A pandemia trouxe o desemprego, é verdade, mas veio também a realização de um sonho antigo. Veluma agora dá os primeiros passos na formação de palavras e frases. Dia desses até conseguiu ler o nome de sua rua.

Outras fomes

Afetada no estômago pela crise financeira, a transexual foi atrás de cestas básicas que estavam sendo doadas por professoras da Universidade Federal de Uberlândia (UFU).

Mas como escreveu o poeta Carlos Drummond de Andrade, havia outras fomes. “Eu disse que meu sonho era aprender a ler”, relembra a auxiliar de serviços gerais. A vontade sempre existiu, mas com o surgimento do aplicativo de mensagens, o incômodo ficou maior. Não conseguir ler no WhatsApp deixava Veluma ressabiada.

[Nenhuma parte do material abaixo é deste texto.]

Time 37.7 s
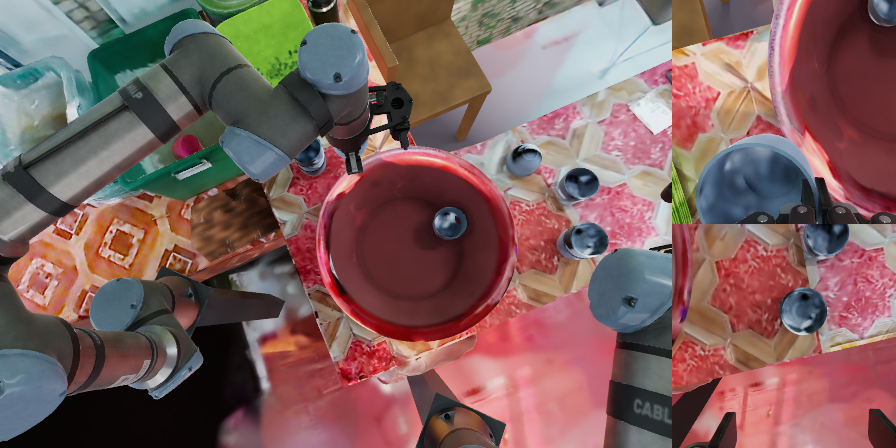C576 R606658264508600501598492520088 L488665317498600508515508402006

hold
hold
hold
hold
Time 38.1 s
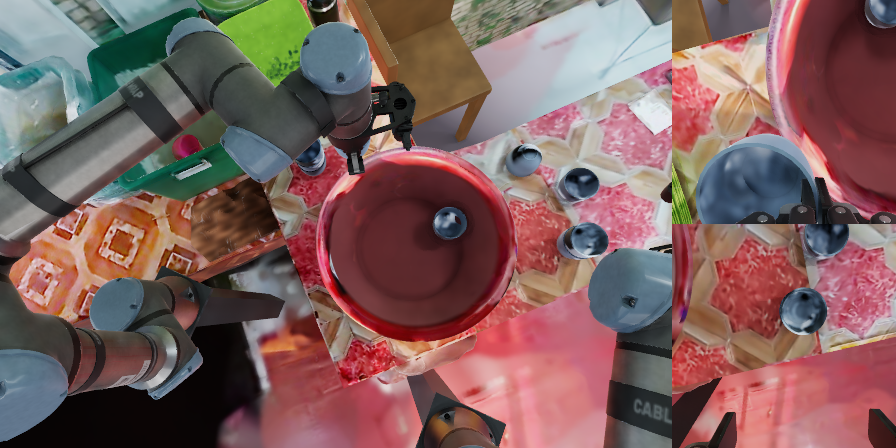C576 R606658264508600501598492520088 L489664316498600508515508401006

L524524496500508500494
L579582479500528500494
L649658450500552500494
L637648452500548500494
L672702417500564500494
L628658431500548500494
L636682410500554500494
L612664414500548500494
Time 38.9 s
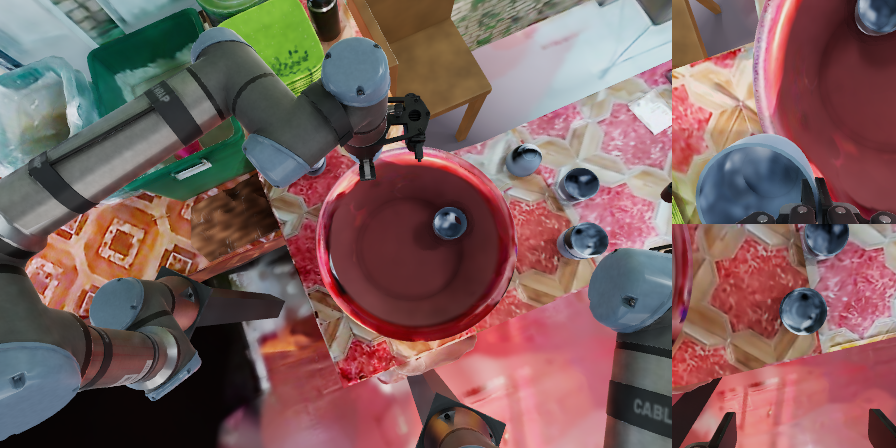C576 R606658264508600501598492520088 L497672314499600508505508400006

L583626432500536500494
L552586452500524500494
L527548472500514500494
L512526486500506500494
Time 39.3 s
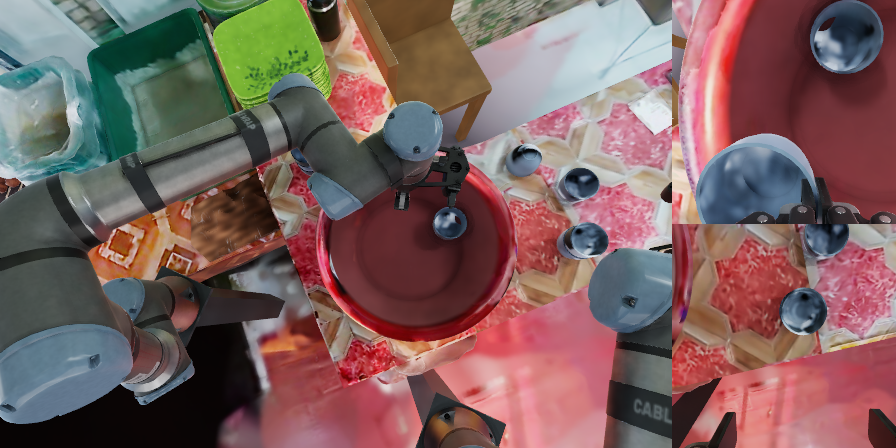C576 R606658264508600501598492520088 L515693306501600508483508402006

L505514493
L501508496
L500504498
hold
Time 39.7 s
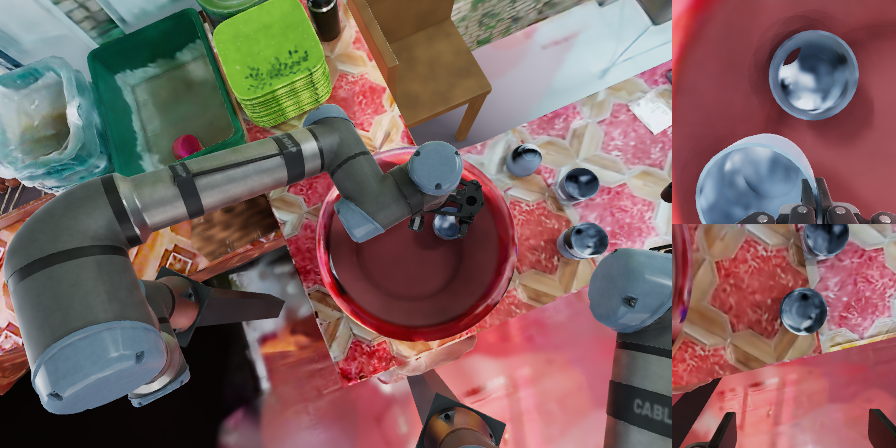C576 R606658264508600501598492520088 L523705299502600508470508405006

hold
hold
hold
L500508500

Próxima missão: encontrar alguém disposto a ministrar as aulas de leitura e escrita de forma voluntária. Rapidamente entrou na história uma jovem estudante de 19 anos. Nicolly Cinthia é aluna de pedagogia e aderiu de imediato ao chamado do projeto da UFU. Já tinha até experiência adquirida anteriormente, quando tentou ensinar sua avó e uma tia a ler e escrever. “É uma honra poder ajudar as pessoas e transmitir esse conhecimento, ainda que pequeno”, diz. “Essas meninas caíram do céu pra gente”, agradece Veluma.

Projeto carece de doações

Batizada de “Não é sexta, mas cesta”, a ação, coordenada pelas professoras Amanda Danuello e Flavia Bonsucesso, ambas da UFU, passa por dificuldades e precisa de ajuda. Ao longo do período de isolamento social, a demanda por alimentos mais que dobrou, enquanto a quantidade de donativos caiu. O projeto atendia 100 pessoas por mês, mas hoje são 235 beneficiadas – a maioria composta por travestis, mulheres transexuais e suas famílias. “É muito desesperador, pois não estamos dando conta da demanda”, revela Amanda.

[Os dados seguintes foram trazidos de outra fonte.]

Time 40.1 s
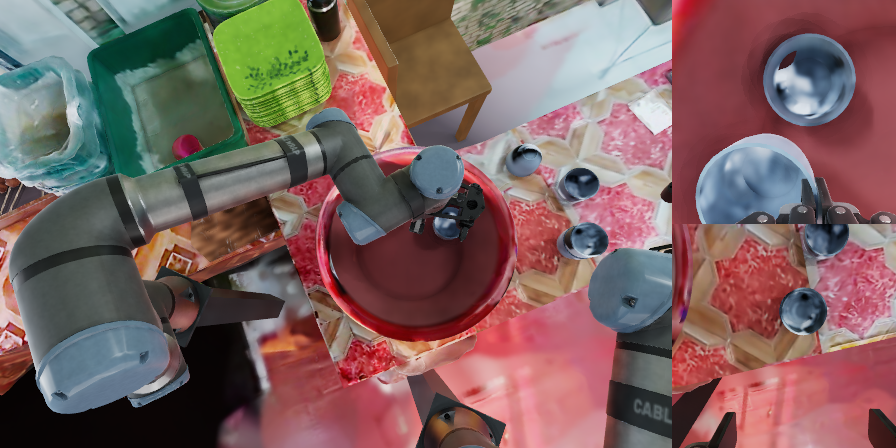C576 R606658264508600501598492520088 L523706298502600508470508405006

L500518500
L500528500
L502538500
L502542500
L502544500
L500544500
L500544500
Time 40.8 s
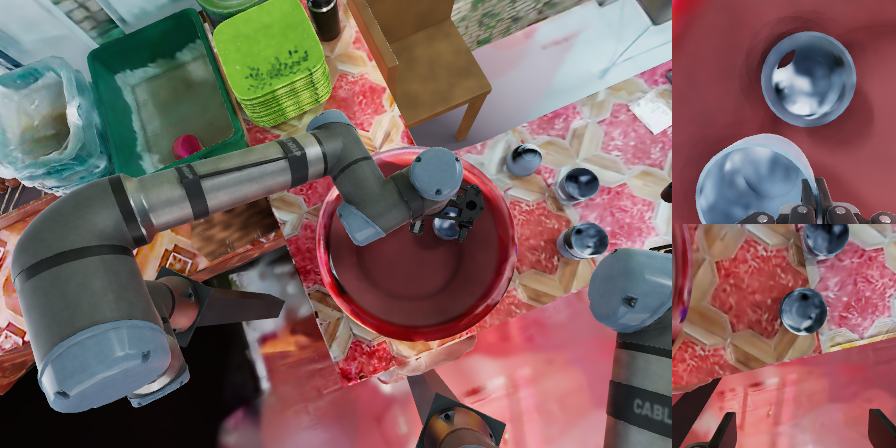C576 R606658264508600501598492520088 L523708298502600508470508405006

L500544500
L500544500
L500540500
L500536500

A marca indelével do preconceito

“Vergonha é roubar e matar”, arremata Veluma se alguém se aventura a mandar alguma indireta sobre sua temporária dificuldade em ler e escrever. Quando chega mensagem de texto em seu celular, ela logo diz para mandar áudio. “Mas agora tem muita coisa que eu vejo o texto no Facebook, vou juntando as letras e estou conseguindo (entender)”, diz. “Tem que ter objetivo e força de vontade”, completa.

Mesmo desempregada, é com garra e resignação que ela tem frequentado as aulas de Nicolly duas vezes por semana. Para cumprir as regras de distanciamento, a professora vai de Uber até a casa de Veluma, para evitar andar de transporte coletivo.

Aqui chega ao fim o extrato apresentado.